Aquí estarás para siempre

Lectores dieron continuidad a un pie narrativo dedicado a las madres, que se publicó en  Facebook de Prensa Libre

Nada le convencía. Todo era tan repetido. Quería darle a su mamá un obsequio tan original como no se había visto. Recordó la canasta de paletas de helado que fabricó en segundo primaria; también la silla mecedora miniatura con pedazos de ganchos de tender ropa, que se desarmó el mismo 10 de mayo que se la entregó. ¿Darle rosas otra vez? Pensando en todo eso estaba cuando pasó por una librería de usados y encontró aquel volumen exquisitamente impreso, con aquel título en letras art decó que le trajo tantas memorias que creía olvidadas...

Después de darle un vistazo al libro, recordó que tenía varias fotografías guardadas de mamá desde que estaba pequeña y pensó en recolectarlas...

También se preguntó: ¿Por qué he de comprar algo para ese día? Si ella es especial toditos los días. Quiso ir con ella lo más pronto, para colmarla de besos y abrazos, y decirle cuánto significaba en su vida. Quiso, pero aquella circunstancia lo detuvo.

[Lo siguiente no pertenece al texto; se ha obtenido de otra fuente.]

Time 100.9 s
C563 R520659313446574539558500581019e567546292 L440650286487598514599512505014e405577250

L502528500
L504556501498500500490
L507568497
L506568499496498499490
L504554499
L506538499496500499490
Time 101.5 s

Con decisión enfiló hacia la entrada de aquella librería y comenzó a buscar al encargado, quien en ese justo momento se encontraba ocupado con algunos clientes que, al parecer, más querían un curso intensivo de literatura griega. Era notorio que el responsable se empezaba a sentir fastidiado.

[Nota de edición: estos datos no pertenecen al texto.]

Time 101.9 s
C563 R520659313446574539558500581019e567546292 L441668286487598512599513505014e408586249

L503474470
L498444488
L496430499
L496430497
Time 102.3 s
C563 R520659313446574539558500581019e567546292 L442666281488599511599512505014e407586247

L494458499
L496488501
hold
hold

Mientras esto sucedía, nuestro personaje giró sobre su talón derecho y se acercó al estante en donde se encontraba el libro, ese que tantos recuerdos le traía. Lo tomó entre sus manos y acarició las letras resaltadas de la portada... no se atrevió a abrirlo, solo acertó a aspirar el olor a papel curtido por los años vividos y de inmediato se remontó a la época aquella. Tendría no más de 6 años cuando entró en contacto con este libro y con aquellas fantasiosas historias.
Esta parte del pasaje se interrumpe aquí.